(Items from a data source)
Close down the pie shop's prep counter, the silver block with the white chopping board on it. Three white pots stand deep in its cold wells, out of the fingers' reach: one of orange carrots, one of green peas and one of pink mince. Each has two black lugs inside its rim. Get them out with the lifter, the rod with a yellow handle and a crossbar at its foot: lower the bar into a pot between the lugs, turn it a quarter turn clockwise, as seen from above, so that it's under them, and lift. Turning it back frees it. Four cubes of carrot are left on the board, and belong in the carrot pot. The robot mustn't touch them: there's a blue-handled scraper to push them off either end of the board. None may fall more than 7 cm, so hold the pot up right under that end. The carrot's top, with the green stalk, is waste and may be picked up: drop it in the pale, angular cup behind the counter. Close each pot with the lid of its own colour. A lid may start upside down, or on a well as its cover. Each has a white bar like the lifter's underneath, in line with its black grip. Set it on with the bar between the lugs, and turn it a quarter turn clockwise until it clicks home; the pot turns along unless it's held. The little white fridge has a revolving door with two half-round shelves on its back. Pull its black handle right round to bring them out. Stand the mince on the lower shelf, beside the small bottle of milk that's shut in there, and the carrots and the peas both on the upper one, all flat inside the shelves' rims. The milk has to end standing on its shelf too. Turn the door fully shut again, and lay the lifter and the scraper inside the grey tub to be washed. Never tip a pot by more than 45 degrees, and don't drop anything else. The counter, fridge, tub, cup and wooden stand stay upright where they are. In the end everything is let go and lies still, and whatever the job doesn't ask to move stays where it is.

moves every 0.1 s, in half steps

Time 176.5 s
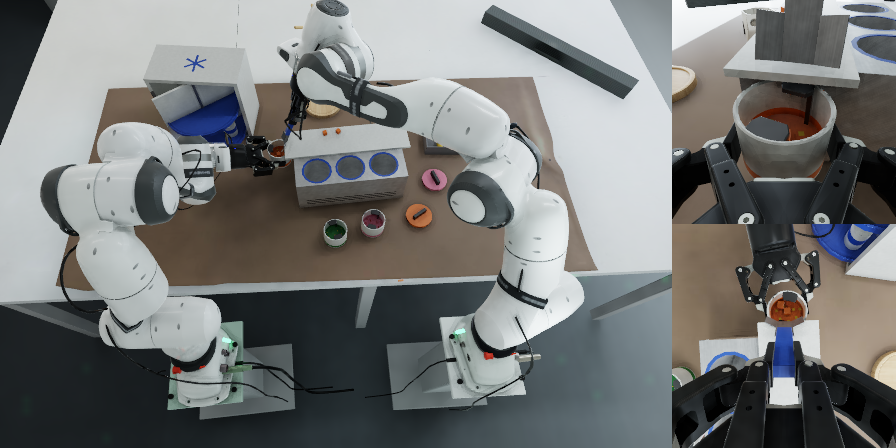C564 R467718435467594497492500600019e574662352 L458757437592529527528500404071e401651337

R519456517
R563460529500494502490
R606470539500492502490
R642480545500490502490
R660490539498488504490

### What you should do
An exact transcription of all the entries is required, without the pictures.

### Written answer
Close down the pie shop's prep counter, the silver block with the white chopping board on it. Three white pots stand deep in its cold wells, out of the fingers' reach: one of orange carrots, one of green peas and one of pink mince. Each has two black lugs inside its rim. Get them out with the lifter, the rod with a yellow handle and a crossbar at its foot: lower the bar into a pot between the lugs, turn it a quarter turn clockwise, as seen from above, so that it's under them, and lift. Turning it back frees it. Four cubes of carrot are left on the board, and belong in the carrot pot. The robot mustn't touch them: there's a blue-handled scraper to push them off either end of the board. None may fall more than 7 cm, so hold the pot up right under that end. The carrot's top, with the green stalk, is waste and may be picked up: drop it in the pale, angular cup behind the counter. Close each pot with the lid of its own colour. A lid may start upside down, or on a well as its cover. Each has a white bar like the lifter's underneath, in line with its black grip. Set it on with the bar between the lugs, and turn it a quarter turn clockwise until it clicks home; the pot turns along unless it's held. The little white fridge has a revolving door with two half-round shelves on its back. Pull its black handle right round to bring them out. Stand the mince on the lower shelf, beside the small bottle of milk that's shut in there, and the carrots and the peas both on the upper one, all flat inside the shelves' rims. The milk has to end standing on its shelf too. Turn the door fully shut again, and lay the lifter and the scraper inside the grey tub to be washed. Never tip a pot by more than 45 degrees, and don't drop anything else. The counter, fridge, tub, cup and wooden stand stay upright where they are. In the end everything is let go and lies still, and whatever the job doesn't ask to move stays where it is.

moves every 0.1 s, in half steps

Time 176.5 s
C564 R467718435467594497492500600019e574662352 L458757437592529527528500404071e401651337

R519456517
R563460529500494502490
R606470539500492502490
R642480545500490502490
R660490539498488504490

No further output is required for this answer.